Ellis: I simply disagree with that
position. Jurisprudence in international tribunals, not just at the
ICTY but at others, are clear in this. Inflammatory speech can
incite individuals to commit crimes -- and that's exactly what
happened here, in this case. Volunteers were being sent to the
front. These volunteers went on to commit murder. They went on to
displace families because of their ethnicity.
An individual may not be directly
responsible for that murder or displacement, but certainly was
involved with inciting or aiding and abetting. This is absolutely
what the prosecutor had argued for. And I think that there was, in
my opinion, evidence to support that. The majority of the court felt
no. But to suggest that political incitement through inflammatory
speech would not be relevant in these types of trials, I don't think
is true.
RFE/RL: Considering Seselj's
inflammatory calls during the early 1990s for the creation of a
"Greater Serbia" at the expense of other ethnicities in the Balkans,
are you surprised that the ICTY has acquitted Seselj?
Ellis: I was surprised that the court
limited itself to this type of analysis and didn't follow the
jurisprudence of the tribunal that, I think, would have been able to
connect this political goal of a Greater Serbia as part of a joint
criminal enterprise that existed -- and that existed in order to
conduct these criminal acts. It was all part of this kind of joint
enterprise that had -- at its heart, at its core -- this goal of
creating a Greater Serbia.
To suggest that that really is not
relevant to criminal acts that occurred, I simply think is wrong. I
think the appeals court -- I'm hoping the appeals court -- would see
it that way and reverse that decision.
RFE/RL: What were some of the
problems faced by the ICTY prosecutors that led the judges to
conclude they failed to present enough evidence to prove a direct
link between Seselj's nationalist speeches and the crimes committed
by paramilitary volunteers?
Ellis: The prosecutor relied on a number
of witnesses and reliance on those witnesses simply fell apart later
on. Witnesses started to recant their testimony and their
willingness to participate in this proceeding. This has been one of
the major problems in these trials.
When witnesses are intimidated,
witnesses begin to feel that they can simply not continue to be part
of the process because they are living in the exact territory where
the crimes were committed and the pressure is quite significant on
them.
RFE/RL: What about the appeals
process? Would that be a lengthy process? Or is the judicial process
finally nearing its end after more than 13 years?
Ellis: It will stretch out now because,
as we know, the tribunal has in essence ended its mandate. But there
is this mechanism that has been created to allow this process to
continue -- including the appeals process. There should absolutely
be an appeals process on this.
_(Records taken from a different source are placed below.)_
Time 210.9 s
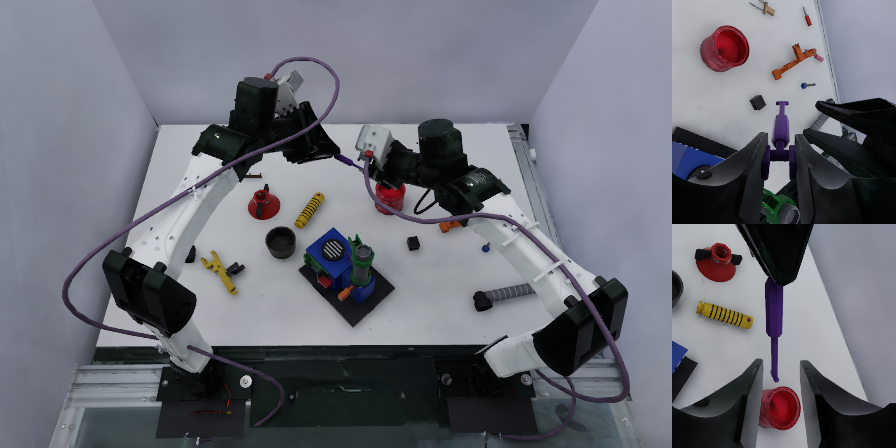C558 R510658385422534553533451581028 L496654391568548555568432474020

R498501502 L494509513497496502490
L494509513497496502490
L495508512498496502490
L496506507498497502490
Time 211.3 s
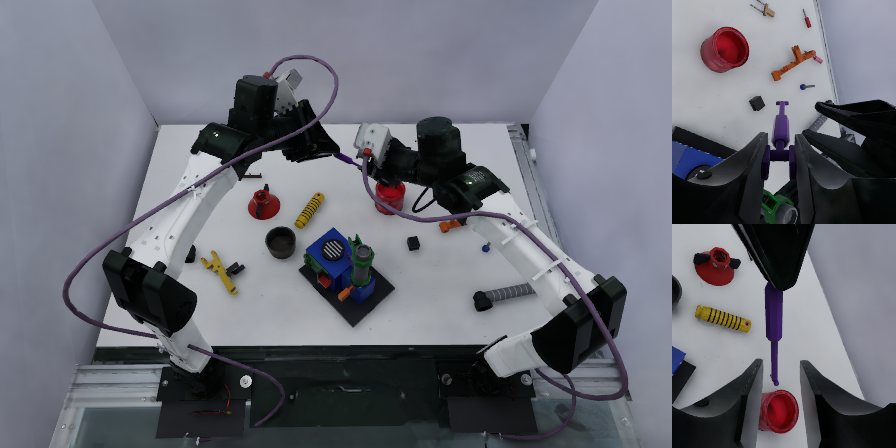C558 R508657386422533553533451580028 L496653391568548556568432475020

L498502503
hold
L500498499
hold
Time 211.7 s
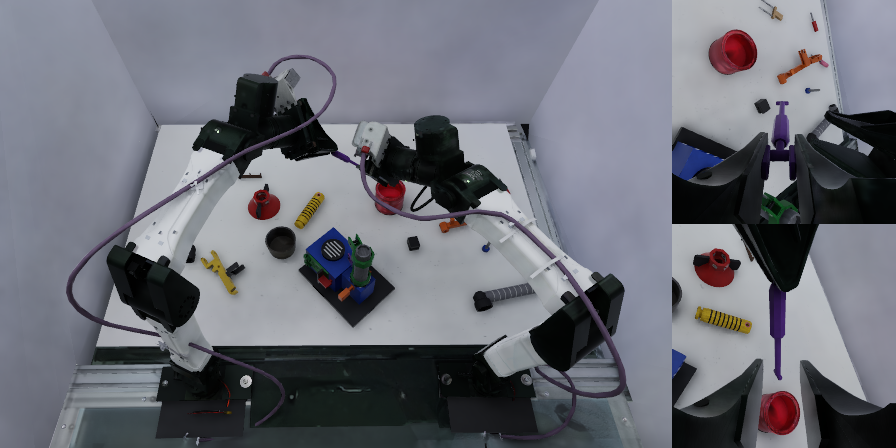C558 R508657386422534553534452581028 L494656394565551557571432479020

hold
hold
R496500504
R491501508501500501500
The prosecutor would have 30 days to
make note of whether or not he will appeal. Then he will have an
additional 90 days to make his case. And then the appeals process
will start.
So it's not going to be a 10-year
period, because that involves the trial process with all the
witnesses. Everything. The appeals process is whether there was an
error in fact or an error in law. That's what the appeals court will
review. And I think there is evidence here to suggest that there was
error on both -- that the trial chamber erred on both the
interpretation of the law and the interpretation of the facts.